Poco a poco se van perdiendo las costumbres y cambiando las modas. Una de ellas era la de llamar a los restaurantes con un nombre rimbombante, largo, y de varias palabras. Que denotase poderío y buen hacer.

Lejos quedaron aquellos días de Casa Pepe, Casa Juan, Casa Paco y demás. Poco a poco fueron cayendo en el olvido. Aquellos cuartos de baño, con una cuerda de esparto a modo de tirador de la cadena y un bote de Mistol recortado haciendo las veces de cubilete para la escobilla dejaron paso a elegantes puertas de madera y brillantes sanitarios de donde las moscas huían dando la batalla por perdida.
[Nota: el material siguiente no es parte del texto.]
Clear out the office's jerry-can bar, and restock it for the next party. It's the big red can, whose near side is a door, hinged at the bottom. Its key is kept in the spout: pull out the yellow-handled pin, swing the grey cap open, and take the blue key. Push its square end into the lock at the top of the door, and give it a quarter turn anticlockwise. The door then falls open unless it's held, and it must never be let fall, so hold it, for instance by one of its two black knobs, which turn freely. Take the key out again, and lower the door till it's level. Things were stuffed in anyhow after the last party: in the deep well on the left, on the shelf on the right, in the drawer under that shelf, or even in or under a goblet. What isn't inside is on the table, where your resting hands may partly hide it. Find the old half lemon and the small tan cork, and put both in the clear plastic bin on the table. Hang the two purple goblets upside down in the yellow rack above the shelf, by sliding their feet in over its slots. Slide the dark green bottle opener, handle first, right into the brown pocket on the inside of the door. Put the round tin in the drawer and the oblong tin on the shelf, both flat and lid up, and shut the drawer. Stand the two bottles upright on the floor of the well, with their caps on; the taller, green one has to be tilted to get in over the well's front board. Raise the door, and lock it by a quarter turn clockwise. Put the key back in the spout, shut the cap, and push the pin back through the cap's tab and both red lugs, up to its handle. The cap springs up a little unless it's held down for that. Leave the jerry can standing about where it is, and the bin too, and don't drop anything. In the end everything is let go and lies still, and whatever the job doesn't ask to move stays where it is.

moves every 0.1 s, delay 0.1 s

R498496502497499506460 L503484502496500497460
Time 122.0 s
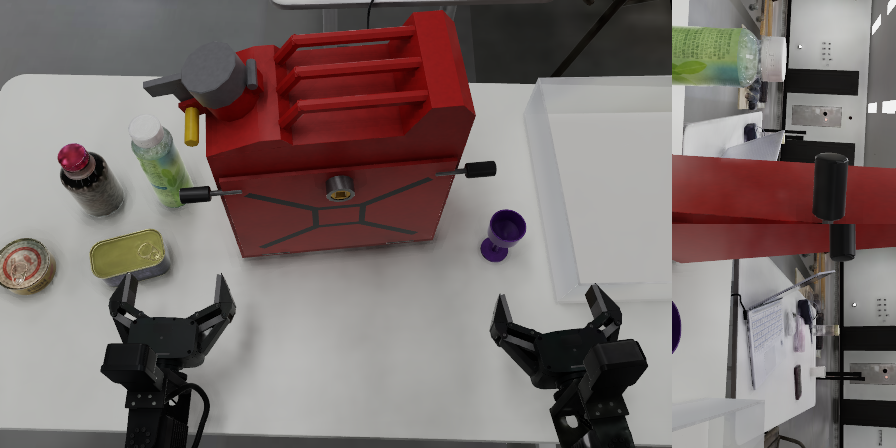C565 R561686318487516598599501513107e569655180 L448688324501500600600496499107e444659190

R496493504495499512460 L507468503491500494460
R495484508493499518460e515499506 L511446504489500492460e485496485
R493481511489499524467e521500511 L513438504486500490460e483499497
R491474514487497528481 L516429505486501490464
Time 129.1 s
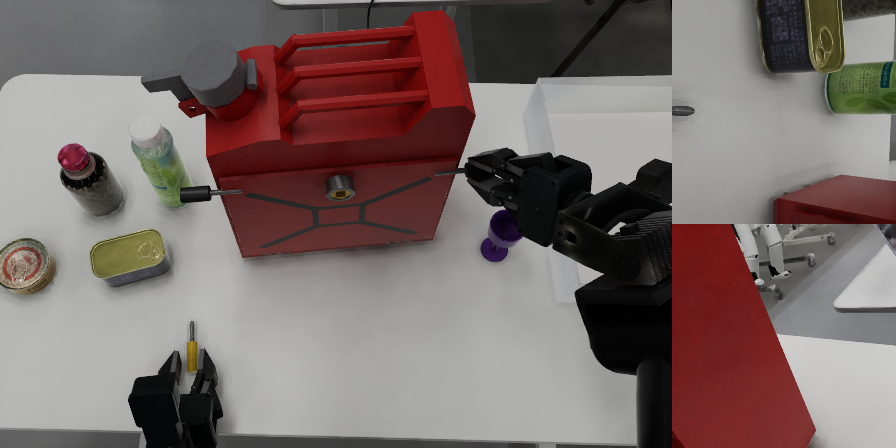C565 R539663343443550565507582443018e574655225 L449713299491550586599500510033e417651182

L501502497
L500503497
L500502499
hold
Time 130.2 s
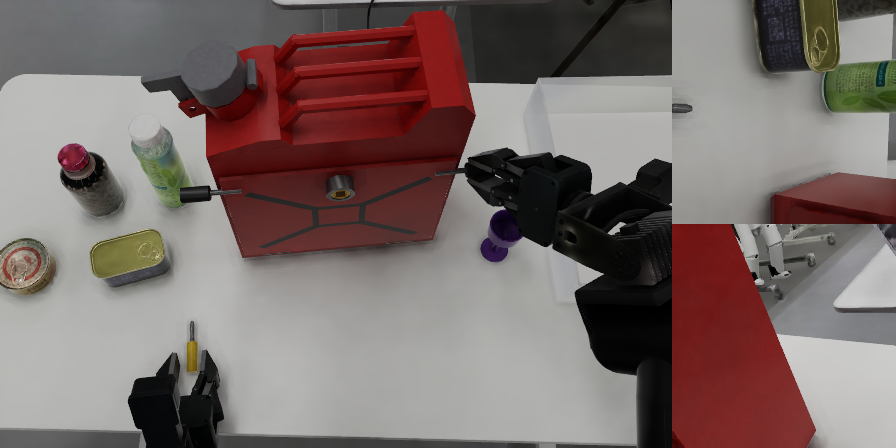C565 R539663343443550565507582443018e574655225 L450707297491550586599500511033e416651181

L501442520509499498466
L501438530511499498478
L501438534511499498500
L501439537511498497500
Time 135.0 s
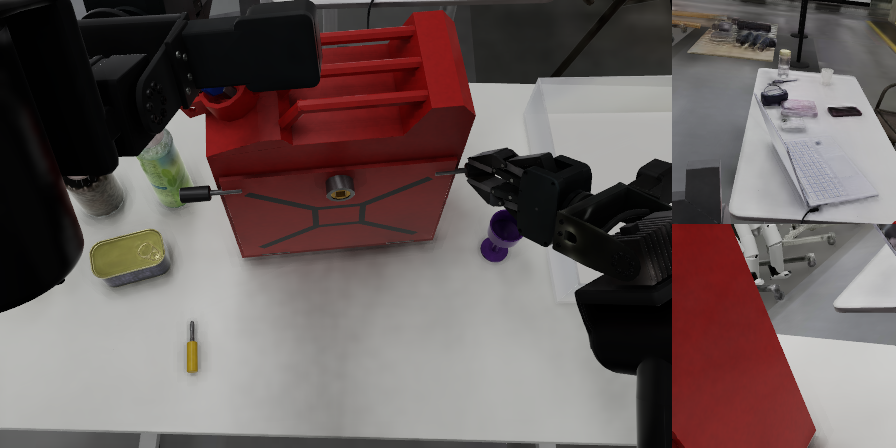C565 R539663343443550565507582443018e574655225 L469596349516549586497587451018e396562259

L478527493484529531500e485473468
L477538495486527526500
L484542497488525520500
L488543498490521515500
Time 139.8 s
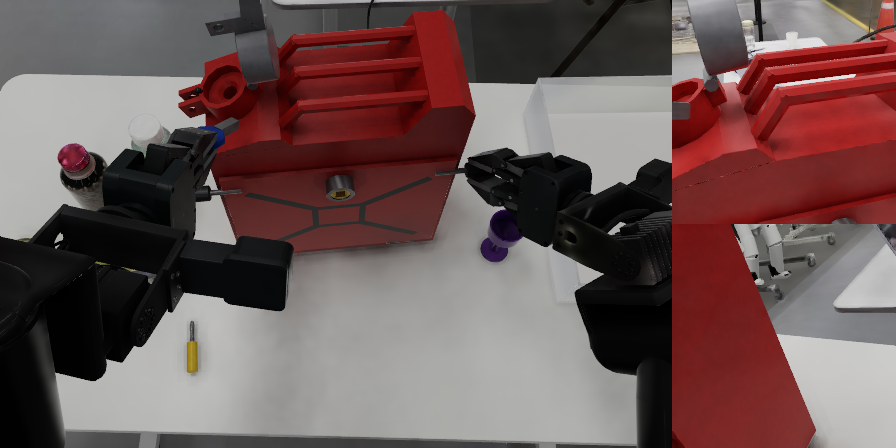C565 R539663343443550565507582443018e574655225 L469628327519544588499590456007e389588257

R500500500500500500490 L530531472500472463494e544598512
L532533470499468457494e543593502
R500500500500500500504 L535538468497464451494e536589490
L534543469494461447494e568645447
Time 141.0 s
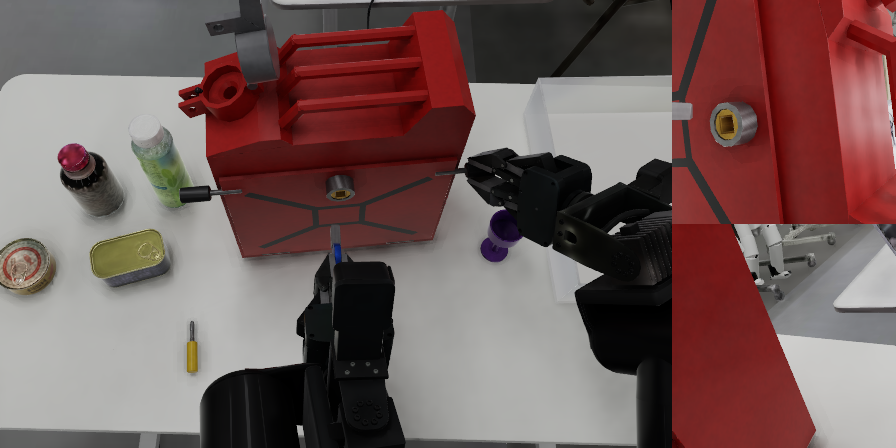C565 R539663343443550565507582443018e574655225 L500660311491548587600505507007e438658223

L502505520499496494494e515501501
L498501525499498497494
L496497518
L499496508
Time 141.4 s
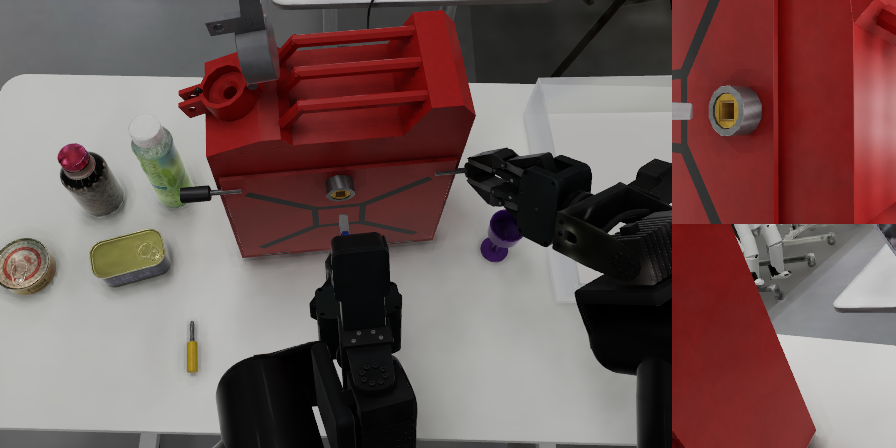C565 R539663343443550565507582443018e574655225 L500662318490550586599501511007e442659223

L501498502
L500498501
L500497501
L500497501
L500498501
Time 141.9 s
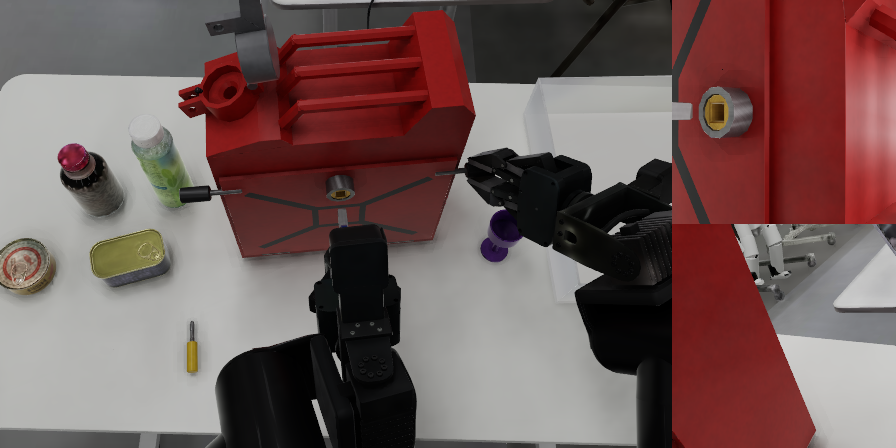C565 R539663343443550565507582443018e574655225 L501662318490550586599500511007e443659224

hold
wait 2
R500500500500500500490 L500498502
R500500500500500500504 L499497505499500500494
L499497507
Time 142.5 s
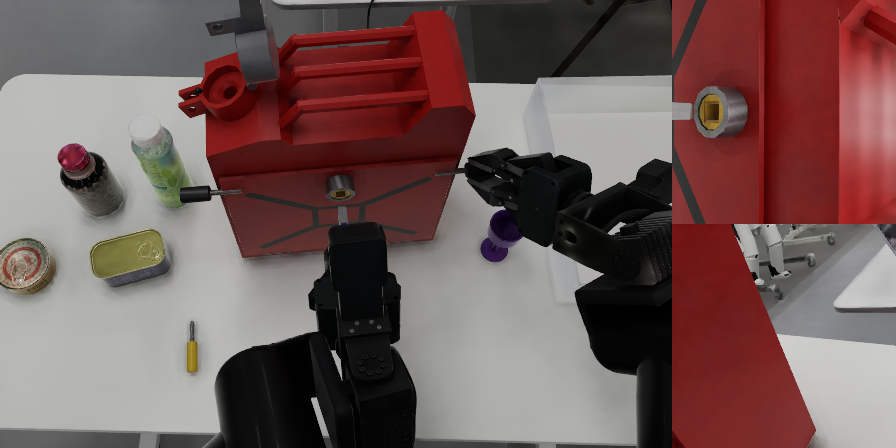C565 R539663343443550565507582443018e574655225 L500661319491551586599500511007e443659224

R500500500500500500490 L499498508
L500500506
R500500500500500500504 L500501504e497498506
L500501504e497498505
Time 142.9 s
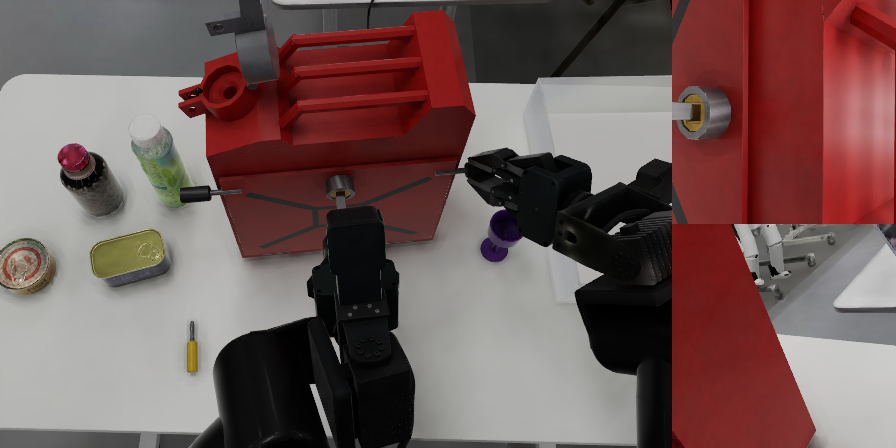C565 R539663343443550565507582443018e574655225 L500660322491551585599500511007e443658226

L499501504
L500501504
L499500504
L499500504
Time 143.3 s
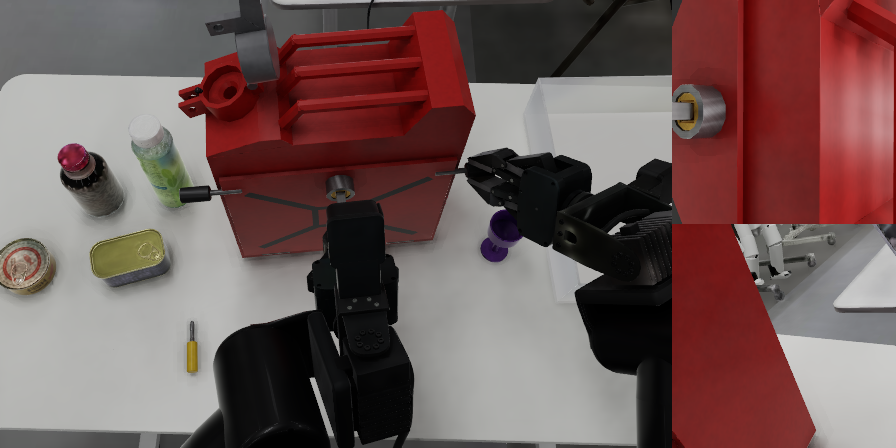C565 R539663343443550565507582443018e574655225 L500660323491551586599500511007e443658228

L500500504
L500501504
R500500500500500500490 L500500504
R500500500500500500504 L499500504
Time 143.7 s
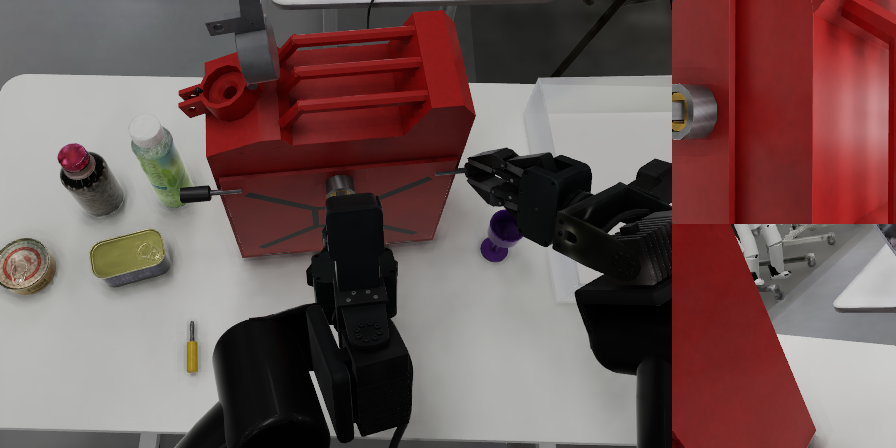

Llegó la hora de acondicionar el patio trasero, que hasta entonces había sido tendedero de blancos lienzos con eternos cercos de vino, campo de juegos de perros y gatos sin collar ni microchip y garaje improvisado de triciclos y bicicletas. Todo fue sustituido por atractiva piedra de pizarra, un carro de arrastre en madera de pino y roble, tinajas de barro de 50 litros y todo tipo de aperos de labranza de principios del siglo pasado. Y se llegó a la conclusión de que toda esa exclusividad no podía convivir con términos tan comunes como Casa Manolo o Restaurante El Cruce.